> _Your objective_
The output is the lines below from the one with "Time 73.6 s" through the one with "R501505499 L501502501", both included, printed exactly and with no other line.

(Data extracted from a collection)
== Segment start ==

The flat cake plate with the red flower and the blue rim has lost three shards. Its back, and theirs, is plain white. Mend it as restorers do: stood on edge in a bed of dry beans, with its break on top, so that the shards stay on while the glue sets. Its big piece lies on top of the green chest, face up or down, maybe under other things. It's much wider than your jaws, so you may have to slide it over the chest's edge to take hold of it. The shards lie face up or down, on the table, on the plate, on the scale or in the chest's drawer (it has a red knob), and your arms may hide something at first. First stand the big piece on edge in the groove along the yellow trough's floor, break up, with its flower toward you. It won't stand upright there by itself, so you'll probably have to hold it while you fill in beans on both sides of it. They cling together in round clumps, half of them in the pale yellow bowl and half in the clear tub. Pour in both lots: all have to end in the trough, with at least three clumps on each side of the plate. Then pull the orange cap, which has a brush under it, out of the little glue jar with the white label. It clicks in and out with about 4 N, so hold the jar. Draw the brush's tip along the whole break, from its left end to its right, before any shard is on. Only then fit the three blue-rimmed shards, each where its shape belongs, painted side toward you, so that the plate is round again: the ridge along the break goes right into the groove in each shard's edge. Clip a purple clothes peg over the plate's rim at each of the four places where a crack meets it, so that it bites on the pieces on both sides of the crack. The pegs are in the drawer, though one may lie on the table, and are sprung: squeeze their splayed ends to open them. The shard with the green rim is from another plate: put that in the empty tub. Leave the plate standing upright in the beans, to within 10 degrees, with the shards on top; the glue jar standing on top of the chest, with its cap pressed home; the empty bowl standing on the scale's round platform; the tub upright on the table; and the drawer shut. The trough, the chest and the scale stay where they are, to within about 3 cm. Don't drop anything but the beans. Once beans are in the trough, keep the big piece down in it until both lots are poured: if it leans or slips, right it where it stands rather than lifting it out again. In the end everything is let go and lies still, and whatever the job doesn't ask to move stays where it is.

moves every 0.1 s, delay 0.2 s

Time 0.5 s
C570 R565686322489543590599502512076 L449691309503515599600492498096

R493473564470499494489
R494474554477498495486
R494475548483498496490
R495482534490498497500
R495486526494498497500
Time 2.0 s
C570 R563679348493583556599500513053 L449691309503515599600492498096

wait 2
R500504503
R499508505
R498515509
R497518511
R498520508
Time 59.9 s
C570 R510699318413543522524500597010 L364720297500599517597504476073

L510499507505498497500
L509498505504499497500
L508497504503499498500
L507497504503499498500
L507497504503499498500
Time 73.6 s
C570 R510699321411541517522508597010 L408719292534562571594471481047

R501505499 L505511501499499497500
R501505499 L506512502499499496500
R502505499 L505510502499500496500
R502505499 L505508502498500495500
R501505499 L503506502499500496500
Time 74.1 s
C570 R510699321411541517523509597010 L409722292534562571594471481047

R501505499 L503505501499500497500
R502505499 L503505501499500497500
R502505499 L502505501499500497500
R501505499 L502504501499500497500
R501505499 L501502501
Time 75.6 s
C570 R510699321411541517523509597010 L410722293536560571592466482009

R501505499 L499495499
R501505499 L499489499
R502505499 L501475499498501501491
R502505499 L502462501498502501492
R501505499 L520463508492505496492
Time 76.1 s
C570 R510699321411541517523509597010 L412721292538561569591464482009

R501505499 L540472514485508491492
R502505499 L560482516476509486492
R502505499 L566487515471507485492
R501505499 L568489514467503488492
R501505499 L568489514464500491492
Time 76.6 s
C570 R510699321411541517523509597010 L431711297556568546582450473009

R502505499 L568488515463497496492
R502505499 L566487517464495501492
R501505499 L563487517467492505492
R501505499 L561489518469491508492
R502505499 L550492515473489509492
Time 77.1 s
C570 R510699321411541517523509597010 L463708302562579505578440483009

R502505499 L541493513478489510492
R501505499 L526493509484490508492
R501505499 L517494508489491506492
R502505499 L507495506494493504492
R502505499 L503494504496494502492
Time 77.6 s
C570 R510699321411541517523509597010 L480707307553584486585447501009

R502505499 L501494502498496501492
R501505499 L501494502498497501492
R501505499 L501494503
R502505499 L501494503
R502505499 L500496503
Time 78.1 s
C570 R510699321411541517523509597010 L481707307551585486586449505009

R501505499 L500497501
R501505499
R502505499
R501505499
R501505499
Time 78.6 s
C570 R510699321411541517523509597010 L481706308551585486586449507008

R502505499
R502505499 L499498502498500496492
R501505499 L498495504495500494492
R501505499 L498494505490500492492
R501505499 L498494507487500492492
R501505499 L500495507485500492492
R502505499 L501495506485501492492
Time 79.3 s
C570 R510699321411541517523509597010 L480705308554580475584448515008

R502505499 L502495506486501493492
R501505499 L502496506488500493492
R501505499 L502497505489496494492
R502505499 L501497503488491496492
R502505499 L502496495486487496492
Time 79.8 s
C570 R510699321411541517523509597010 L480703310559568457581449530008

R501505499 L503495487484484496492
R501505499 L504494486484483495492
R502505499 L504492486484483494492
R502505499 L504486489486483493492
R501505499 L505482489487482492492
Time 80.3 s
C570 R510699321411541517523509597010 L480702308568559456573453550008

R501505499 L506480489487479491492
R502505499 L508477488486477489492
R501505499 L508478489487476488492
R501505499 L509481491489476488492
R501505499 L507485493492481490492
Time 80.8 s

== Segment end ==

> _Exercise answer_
Time 73.6 s
C570 R510699321411541517522508597010 L408719292534562571594471481047

R501505499 L505511501499499497500
R501505499 L506512502499499496500
R502505499 L505510502499500496500
R502505499 L505508502498500495500
R501505499 L503506502499500496500
Time 74.1 s
C570 R510699321411541517523509597010 L409722292534562571594471481047

R501505499 L503505501499500497500
R502505499 L503505501499500497500
R502505499 L502505501499500497500
R501505499 L502504501499500497500
R501505499 L501502501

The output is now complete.